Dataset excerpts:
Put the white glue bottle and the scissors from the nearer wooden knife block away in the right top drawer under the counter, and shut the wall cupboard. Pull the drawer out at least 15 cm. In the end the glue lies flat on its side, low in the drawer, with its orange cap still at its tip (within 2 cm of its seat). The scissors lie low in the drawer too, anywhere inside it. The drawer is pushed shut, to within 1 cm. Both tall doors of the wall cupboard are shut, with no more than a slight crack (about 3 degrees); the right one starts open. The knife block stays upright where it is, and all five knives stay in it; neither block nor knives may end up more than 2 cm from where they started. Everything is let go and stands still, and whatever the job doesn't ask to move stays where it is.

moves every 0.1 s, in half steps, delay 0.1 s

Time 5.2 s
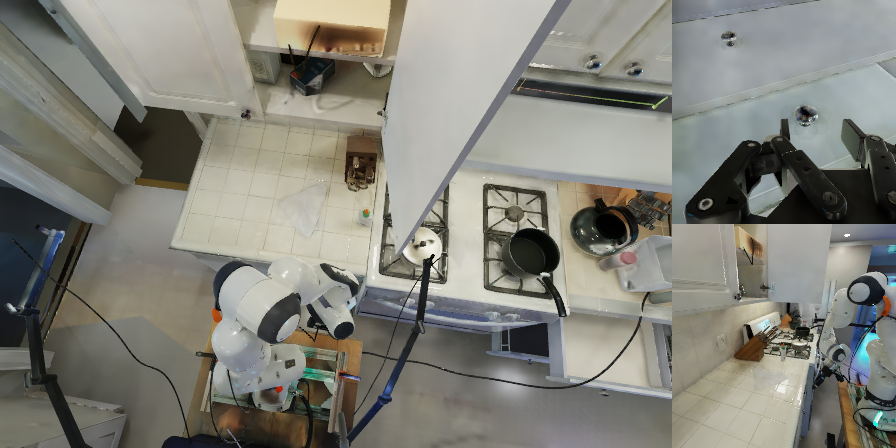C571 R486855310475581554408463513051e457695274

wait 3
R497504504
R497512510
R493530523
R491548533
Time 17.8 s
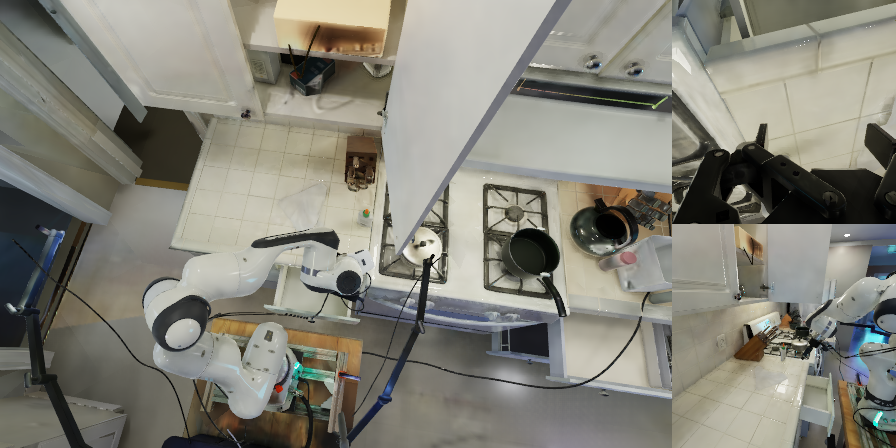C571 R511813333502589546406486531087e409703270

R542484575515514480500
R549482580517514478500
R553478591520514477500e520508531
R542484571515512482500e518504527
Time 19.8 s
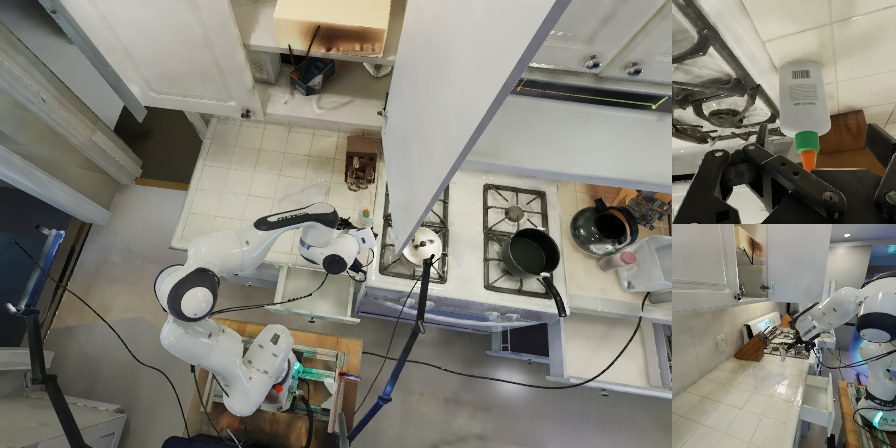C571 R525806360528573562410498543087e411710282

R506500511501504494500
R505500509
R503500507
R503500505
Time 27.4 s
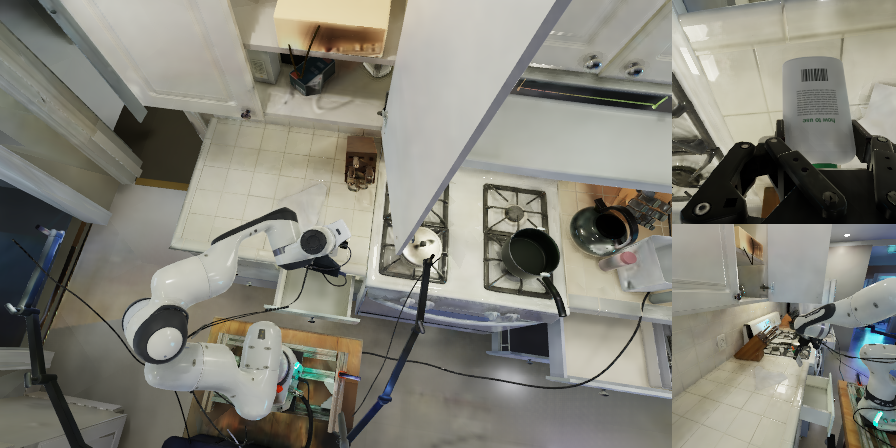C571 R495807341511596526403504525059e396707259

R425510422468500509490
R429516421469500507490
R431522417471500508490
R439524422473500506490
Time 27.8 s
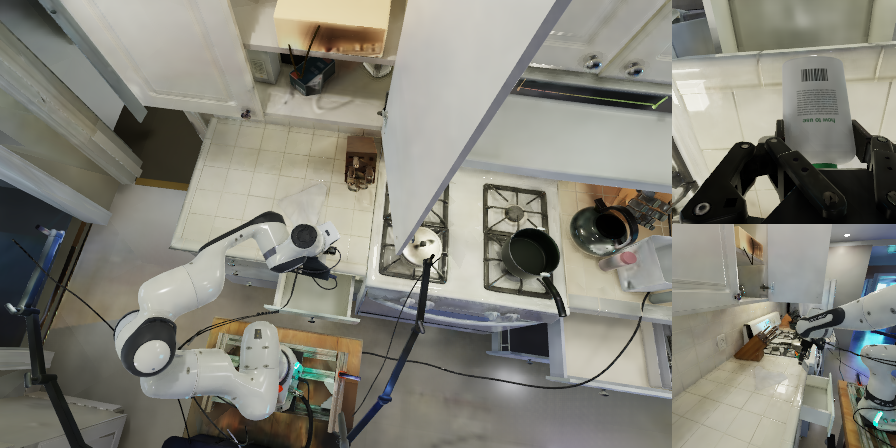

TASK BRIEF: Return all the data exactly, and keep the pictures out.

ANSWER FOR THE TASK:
Put the white glue bottle and the scissors from the nearer wooden knife block away in the right top drawer under the counter, and shut the wall cupboard. Pull the drawer out at least 15 cm. In the end the glue lies flat on its side, low in the drawer, with its orange cap still at its tip (within 2 cm of its seat). The scissors lie low in the drawer too, anywhere inside it. The drawer is pushed shut, to within 1 cm. Both tall doors of the wall cupboard are shut, with no more than a slight crack (about 3 degrees); the right one starts open. The knife block stays upright where it is, and all five knives stay in it; neither block nor knives may end up more than 2 cm from where they started. Everything is let go and stands still, and whatever the job doesn't ask to move stays where it is.

moves every 0.1 s, in half steps, delay 0.1 s

Time 5.2 s
C571 R486855310475581554408463513051e457695274

wait 3
R497504504
R497512510
R493530523
R491548533
Time 17.8 s
C571 R511813333502589546406486531087e409703270

R542484575515514480500
R549482580517514478500
R553478591520514477500e520508531
R542484571515512482500e518504527
Time 19.8 s
C571 R525806360528573562410498543087e411710282

R506500511501504494500
R505500509
R503500507
R503500505
Time 27.4 s
C571 R495807341511596526403504525059e396707259

R425510422468500509490
R429516421469500507490
R431522417471500508490
R439524422473500506490
Time 27.8 s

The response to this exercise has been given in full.